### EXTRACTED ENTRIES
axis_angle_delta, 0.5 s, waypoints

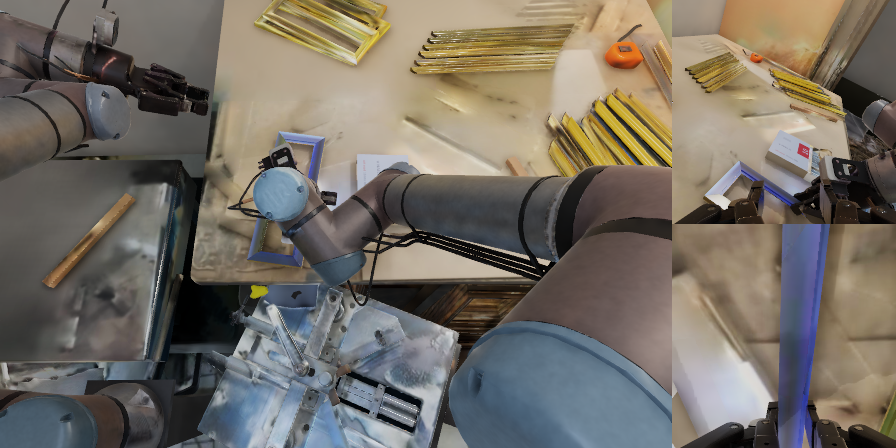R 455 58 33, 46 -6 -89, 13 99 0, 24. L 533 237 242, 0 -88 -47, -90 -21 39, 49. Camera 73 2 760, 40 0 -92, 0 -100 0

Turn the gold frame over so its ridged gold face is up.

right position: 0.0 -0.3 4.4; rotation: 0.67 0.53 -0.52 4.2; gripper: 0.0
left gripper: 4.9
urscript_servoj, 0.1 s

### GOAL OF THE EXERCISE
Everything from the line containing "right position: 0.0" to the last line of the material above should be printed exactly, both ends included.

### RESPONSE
right position: 0.0 -0.3 4.4; rotation: 0.67 0.53 -0.52 4.2; gripper: 0.0
left gripper: 4.9
urscript_servoj, 0.1 s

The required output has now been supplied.